How to Manage Urinary Incontinence and Improve Your Quality of Life

More than 25 million adults in the United States are living with urinary incontinence, a condition that causes involuntary loss of urine with physical exertion (e.g. coughing, sneezing or exercising). It affects 25% of young women, up to 57% of middle-aged women, and 75% of older women.

For many, urinary incontinence (UI) is an embarrassing condition that they’d rather not talk about. But there are many products and therapies out there that can help improve the quality of life of those suffering from this condition.

Types of Urinary Incontinence

The first step in improving your quality of life is determining the type of UI you are dealing with. UI falls into four main categories:

  • Urge incontinence, which is sometimes called overactive bladder. You feel the urge to urinate, but are unable to make it to the bathroom in time.
  • Stress incontinence – the most common form of UI. Stress UI causes leakage when there is pressure on the bladder, such as when you cough, sneeze, exercise or lift heavy objects.
  • Functional incontinence, which is common in individuals with mobility issues. It occurs when you are unable to make it to the bathroom in time.
  • Overflow incontinence, which occurs when you are unable to empty your bladder completely. As a result, the urine overflows and the body produces new urine.
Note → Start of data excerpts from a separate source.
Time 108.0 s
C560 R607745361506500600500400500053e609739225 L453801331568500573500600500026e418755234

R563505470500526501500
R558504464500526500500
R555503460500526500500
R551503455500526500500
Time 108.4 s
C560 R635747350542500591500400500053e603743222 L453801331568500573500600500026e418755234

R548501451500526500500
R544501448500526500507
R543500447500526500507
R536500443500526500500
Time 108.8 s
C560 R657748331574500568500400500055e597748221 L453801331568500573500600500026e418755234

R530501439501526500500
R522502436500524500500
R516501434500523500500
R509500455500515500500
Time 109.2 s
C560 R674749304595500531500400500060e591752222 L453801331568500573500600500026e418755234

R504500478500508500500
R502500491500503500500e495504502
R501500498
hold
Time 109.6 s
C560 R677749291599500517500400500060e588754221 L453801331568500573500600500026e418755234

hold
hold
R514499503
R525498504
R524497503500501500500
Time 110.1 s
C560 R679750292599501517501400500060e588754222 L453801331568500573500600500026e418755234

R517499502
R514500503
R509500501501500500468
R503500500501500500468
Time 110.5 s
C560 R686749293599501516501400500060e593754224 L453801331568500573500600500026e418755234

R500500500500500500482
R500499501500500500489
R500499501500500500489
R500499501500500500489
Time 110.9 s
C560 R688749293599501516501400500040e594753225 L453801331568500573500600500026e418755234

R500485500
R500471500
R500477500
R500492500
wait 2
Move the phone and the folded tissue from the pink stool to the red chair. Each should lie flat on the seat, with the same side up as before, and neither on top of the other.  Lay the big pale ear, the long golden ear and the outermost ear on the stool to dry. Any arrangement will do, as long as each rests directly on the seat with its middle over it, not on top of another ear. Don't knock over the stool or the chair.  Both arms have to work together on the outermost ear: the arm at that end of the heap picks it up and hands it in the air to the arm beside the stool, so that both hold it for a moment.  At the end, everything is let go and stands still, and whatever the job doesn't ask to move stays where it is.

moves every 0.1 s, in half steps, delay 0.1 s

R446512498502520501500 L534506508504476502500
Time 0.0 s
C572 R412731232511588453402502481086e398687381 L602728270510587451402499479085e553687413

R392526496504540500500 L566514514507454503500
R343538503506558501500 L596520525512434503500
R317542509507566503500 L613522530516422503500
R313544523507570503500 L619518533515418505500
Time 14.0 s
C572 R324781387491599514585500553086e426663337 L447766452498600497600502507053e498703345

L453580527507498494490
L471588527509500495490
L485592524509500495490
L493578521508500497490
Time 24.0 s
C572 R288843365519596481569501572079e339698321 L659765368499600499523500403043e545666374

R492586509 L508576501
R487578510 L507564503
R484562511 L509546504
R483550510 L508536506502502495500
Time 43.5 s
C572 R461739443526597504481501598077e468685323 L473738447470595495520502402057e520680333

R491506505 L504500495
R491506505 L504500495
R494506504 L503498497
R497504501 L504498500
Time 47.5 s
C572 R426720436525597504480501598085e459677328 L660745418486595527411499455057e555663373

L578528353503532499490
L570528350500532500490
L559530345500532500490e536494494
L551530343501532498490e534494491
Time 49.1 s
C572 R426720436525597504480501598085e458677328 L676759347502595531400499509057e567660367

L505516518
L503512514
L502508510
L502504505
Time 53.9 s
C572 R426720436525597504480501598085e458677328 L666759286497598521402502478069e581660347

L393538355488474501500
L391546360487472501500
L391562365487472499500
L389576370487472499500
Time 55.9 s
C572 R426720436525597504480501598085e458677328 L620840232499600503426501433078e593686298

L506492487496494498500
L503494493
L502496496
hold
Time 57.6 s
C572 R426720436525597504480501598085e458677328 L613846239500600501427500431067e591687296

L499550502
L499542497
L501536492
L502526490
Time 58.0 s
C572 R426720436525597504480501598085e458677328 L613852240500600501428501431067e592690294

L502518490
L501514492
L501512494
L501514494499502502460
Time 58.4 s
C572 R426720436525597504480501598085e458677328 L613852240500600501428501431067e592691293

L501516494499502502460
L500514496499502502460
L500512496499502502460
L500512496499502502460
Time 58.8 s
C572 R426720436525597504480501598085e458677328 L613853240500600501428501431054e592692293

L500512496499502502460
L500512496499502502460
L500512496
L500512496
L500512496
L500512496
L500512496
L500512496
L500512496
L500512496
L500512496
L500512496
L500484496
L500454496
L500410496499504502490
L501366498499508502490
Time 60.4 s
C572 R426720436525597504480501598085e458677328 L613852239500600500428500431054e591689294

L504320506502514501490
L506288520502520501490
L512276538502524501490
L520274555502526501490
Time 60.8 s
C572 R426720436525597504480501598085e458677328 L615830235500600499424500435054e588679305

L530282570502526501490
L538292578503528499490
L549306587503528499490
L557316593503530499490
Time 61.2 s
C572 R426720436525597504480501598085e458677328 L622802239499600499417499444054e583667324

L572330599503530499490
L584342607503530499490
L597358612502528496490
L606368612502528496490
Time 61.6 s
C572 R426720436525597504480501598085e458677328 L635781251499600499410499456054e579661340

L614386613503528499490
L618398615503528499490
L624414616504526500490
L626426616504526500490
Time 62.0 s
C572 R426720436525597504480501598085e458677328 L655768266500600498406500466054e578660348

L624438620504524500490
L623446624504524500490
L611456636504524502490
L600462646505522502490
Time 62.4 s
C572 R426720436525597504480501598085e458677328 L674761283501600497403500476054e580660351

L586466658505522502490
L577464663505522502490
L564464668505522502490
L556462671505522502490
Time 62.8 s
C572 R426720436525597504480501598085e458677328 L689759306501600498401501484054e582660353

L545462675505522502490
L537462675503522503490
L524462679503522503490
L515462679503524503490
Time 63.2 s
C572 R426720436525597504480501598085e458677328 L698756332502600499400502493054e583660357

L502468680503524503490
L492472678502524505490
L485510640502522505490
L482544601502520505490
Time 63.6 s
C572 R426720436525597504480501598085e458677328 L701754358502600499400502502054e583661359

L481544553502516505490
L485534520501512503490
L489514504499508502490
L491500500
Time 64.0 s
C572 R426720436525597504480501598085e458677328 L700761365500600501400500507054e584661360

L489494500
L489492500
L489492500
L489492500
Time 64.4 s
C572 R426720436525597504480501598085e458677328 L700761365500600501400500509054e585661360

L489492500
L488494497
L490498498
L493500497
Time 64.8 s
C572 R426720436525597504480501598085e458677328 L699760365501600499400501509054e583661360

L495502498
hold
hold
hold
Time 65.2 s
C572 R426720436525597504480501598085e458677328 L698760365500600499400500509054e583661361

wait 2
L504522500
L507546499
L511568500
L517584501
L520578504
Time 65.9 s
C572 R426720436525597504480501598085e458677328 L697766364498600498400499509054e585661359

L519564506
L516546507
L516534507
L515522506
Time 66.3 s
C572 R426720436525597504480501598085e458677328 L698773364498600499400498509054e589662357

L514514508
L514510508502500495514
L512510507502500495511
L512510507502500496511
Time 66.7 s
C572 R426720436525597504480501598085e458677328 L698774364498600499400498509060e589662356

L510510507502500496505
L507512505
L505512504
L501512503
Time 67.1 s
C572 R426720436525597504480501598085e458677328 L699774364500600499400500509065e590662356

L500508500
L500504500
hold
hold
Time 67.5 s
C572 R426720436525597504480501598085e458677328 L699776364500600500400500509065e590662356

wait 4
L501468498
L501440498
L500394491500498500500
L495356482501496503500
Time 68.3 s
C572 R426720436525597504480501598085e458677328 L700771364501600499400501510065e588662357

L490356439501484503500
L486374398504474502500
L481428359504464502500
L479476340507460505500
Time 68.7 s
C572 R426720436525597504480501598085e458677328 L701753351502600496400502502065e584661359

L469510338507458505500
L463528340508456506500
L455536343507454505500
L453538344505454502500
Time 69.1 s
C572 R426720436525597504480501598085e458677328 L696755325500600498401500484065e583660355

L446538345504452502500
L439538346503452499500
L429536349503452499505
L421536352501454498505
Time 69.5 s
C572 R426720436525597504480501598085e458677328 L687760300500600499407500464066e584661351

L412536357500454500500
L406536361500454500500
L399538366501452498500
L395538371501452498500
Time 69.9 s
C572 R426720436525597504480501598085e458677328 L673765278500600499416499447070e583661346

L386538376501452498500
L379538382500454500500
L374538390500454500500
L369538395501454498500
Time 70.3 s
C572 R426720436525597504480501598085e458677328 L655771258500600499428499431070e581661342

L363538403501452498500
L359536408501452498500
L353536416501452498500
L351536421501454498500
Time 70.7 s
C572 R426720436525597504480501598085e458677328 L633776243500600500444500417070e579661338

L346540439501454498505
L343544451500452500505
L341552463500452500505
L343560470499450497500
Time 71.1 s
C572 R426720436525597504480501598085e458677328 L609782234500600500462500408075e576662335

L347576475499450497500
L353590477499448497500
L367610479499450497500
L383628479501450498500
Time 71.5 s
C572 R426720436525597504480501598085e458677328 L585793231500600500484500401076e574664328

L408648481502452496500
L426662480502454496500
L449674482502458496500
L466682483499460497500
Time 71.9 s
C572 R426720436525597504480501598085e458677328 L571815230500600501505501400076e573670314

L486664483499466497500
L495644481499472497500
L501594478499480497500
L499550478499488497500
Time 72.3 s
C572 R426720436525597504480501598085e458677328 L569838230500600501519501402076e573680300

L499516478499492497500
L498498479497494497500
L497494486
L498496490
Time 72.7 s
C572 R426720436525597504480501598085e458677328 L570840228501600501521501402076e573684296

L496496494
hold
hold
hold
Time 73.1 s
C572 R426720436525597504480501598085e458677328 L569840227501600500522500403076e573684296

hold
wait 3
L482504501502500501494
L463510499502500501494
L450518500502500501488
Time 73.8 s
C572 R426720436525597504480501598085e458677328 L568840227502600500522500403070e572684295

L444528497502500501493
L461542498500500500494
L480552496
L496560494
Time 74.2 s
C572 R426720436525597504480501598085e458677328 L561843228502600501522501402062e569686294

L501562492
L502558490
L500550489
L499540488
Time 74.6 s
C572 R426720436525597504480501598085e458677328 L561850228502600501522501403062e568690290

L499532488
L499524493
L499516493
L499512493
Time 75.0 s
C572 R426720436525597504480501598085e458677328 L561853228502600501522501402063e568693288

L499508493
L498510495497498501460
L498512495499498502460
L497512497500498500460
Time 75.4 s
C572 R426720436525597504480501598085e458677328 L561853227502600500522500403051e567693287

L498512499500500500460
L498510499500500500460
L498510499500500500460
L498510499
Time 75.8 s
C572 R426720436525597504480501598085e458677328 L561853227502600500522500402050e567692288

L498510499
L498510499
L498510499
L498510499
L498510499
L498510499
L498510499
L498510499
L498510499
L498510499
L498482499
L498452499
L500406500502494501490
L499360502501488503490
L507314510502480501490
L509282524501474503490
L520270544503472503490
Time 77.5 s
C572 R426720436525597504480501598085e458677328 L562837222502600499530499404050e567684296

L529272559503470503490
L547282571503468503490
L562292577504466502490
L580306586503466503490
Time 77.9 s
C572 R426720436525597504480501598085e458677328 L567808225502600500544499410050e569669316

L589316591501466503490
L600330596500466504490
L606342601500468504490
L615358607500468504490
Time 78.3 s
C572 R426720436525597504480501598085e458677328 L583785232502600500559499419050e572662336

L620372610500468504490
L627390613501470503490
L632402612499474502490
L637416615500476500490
Stress urinary incontinence is the most common form of UI, and it can be caused by a number of things, including:

  • Childbirth
  • Age
  • Chronic bladder inflammation
  • Nerve damage
  • Enlarged prostate (men)

How to Manage UI

Your doctor can help you find the best treatment option for your needs, but it helps to understand what’s available to you.

If you think you have UI and haven’t been diagnosed, see your doctor. This is a very common condition, and 80% can be either cured or improved.

UI Products

UI products will immediately improve your quality of life, and there are a number of options available.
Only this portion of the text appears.